Il faut cependant que les conseillers en gestion de patrimoine aient une gamme de produits très étendue pour pouvoir jongler. A ce jour, en général, les conseillers se sont spécialisés dans un ou deux domaines. Il faut qu’ils gagnent en nouvelles expertises de manière à orienter au mieux leurs clients vers les produits qui répondront à leurs besoins.

Quels sont les principaux produits d’épargne à utiliser dans le cadre de cette optimisation fiscale ?
Il faut un peu d’assurance vie en maitrisant la donation, un PEA, un PERP pour les salariés.
Il faut enfin avoir accès à une gamme immobilière telle que des SCPI pour se protéger de l’inflation ou des fluctuations boursières.

Quels sont les actifs qui ressortent perdants des mesures énoncées ou envisagées par le gouvernement ?

Les actions. Toux ceux qui toucheront des dividendes ou une plus value sur les actions seront affectés. La transmission d’entreprises se voit également compromise avec une imposition à 75% + 15% de CSG.

Y a-t-il des moyens d’atténuer la fiscalité qui affecte ces deux actifs ?
Investir dans les actions à travers des contrats de PEA ou d’assurance vie qui ne prévoient pas de distribution des revenus.

Quels vous semblent être les dommages collatéraux les plus importants à l’issue de l’adoption de ces mesures ?

A mon sens, l’épargne de précaution des Français a vocation à progresser afin d’anticiper la fiscalité future. Aujourd’hui le taux est à 17%, soit le double du taux au Royaume-Uni. Il n’est pas impossible qu’il s’élève à 19%.
La fuite des grandes fortunes ne concerne qu’une minorité de gens. Les ménages français aisés qui sont restés ne sont pas suffisamment riches pour partir.
Le climat économique devrait, quant à lui, se dégrader. L’aversion pour l’investissement en France devrait inévitablement s’accentuer. L’ampleur des dégâts liés à cette aversion n’est pas chiffrable pour le moment. La consommation des ménages devrait en outre s’amoindrir.

Selon vous, les autorités n’ont pas conscience de ces dommages ?

Par ces mesures, les autorités témoignent d’une méconnaissance concrète de la réalité du monde. Beaucoup de nos responsables viennent d’écoles franco-françaises et n’ont pas de vision internationale.

Vous vous attendez à ce que le gouvernement revienne sur certaines de ces mesures en 2013 ?

Effectivement. Selon moi la situation ne pourra pas perdurer. Des exceptions devront être établies. Pour ce qui est de la transmission d’entreprises, des exceptions d’entreprises devront être conçues auquel cas toutes les transmissions d’entreprises dans l’Hexagone seront bloquées.
Le gouvernement devra aussi réduire la charge du prélèvement obligatoire, réduire le nombre de fonctionnaires pour élargir la marge de manœuvre.

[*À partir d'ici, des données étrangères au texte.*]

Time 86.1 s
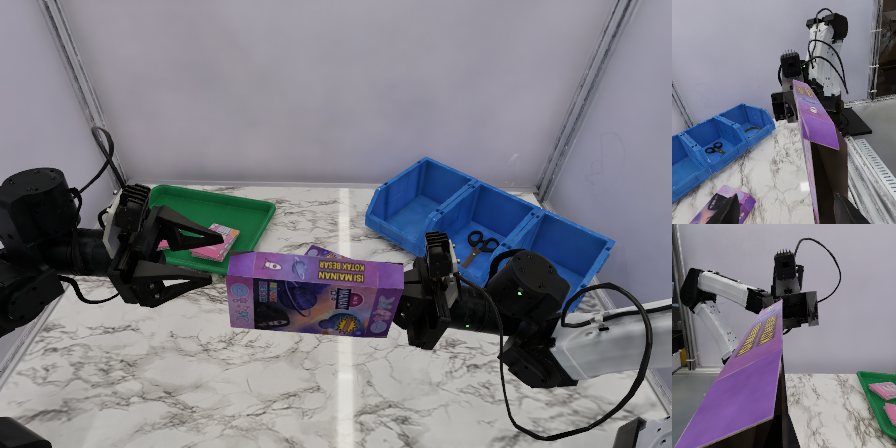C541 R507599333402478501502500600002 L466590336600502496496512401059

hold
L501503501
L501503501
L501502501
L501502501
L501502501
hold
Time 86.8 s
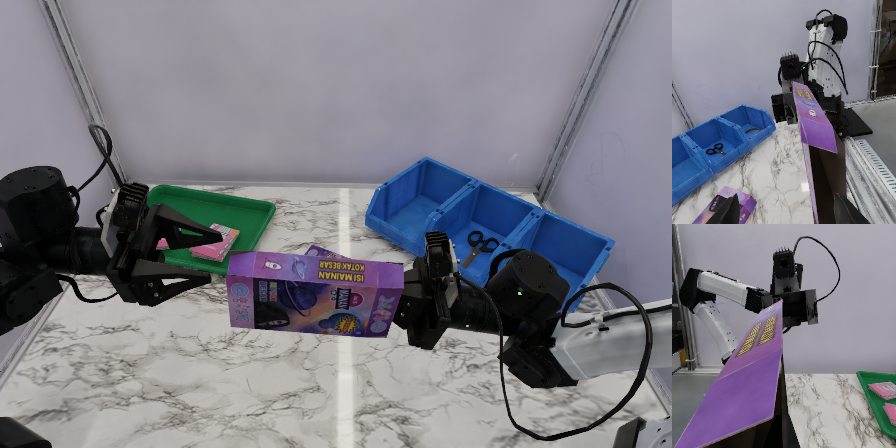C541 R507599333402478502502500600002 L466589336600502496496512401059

Le saut périlleux arrière sera compliqué à faire car cela amènera le gouvernement à se contredire mais il sera inévitable. Le gouvernement est allé trop loin et n’aura d’autre choix que de changer son fusil d’épaule.

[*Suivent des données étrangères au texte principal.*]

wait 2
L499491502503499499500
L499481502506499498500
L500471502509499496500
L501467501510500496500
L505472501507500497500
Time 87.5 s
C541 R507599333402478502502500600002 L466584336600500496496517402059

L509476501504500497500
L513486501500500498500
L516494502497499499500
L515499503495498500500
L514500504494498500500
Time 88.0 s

Quelle forme devront prendre ces exceptions ?

Ces exceptions pourraient être prévues par secteur ou par taille d’entreprises. Nous pourrions imaginer une fiscalité avantageuse pour les PEA dédiés aux PME créatrices d’emplois. Actuellement, dans les PEA nous avons essentiellement des actions des grandes sociétés.
Une fiscalité favorable pourrait aussi concerner des pans stratégiques de l’économie. Les revenus de capital générés par un investissement dans ces secteurs seraient moins lourdement taxés de manière à renforcer leur compétitivité.
La fiscalité serait alors mise au service d’un projet économique et ne servirait pas uniquement à répondre à l’impératif de redistribution.
Pour ce qui est des niches fiscales, le gouvernement devrait revenir sur l’exception liée aux services à la personne.

Vous anticipez le point de rebroussement en 2013 ?
Oui. L’absence de croissance va creuser le déficit. La bouffée d’oxygène ne pourra provenir que d’une réduction de la fiscalité.